The dynamics of vertices in the Kuramoto model are determined by a constant rotation frequency p. Contributions of the edges are summed up according to their destinations.

function kuramoto_vertex!(dv, v, edges, p, t)
    dv[1] = p
    for e in edges
        dv .+= e
    end
    nothing
end

In this case the vertex function does not depend on any past values and is simply constructed as an ODEVertex. Since the edges depend on the history of the vertex variables their calling signature has changed and they are handed to the delay-aware constructor StaticDelayEdge. They are called Static since don't have internal dynamical variables.

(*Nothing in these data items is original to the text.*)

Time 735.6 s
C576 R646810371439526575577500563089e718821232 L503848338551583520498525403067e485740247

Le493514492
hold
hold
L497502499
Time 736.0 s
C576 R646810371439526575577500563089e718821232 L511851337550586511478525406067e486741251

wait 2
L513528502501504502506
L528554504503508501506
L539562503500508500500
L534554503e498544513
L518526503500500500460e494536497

kdedge! = StaticDelayEdge(f! = kuramoto_delay_edge!, dim = 1)
kdvertex! = ODEVertex(f! = kuramoto_vertex!, dim = 1)

nd! = network_dynamics(kdvertex!, kdedge!, g)
[ Info: Reconstructing EdgeFuntions with :undefined coupling type.

The remaining steps for simulating the system are the same as above.

const x0_3 = randn(N) # random initial conditions
h_3(out, p, t) = (out .= x0_3)
# p = (vertexparameters, edgeparameters, delaytime)
ω = randn(N)
ω .-= sum(ω)/N # center at 0
p = (ω, 2., 1.)
tspan = (0.,10.)

dde_prob = DDEProblem(nd!, x0_3, h_3, tspan, p)

sol = solve(dde_prob, MethodOfSteps(Tsit5()));

### Plotting

plot(sol, vars = syms_containing(nd, "v"), legend=false, fmt = :png)

Delay differential equations with algebraic constraints

The vertex dynamics may in principle contain algebraic equations in mass matrix form. For an experimental test case have a look at the last section of this example on github.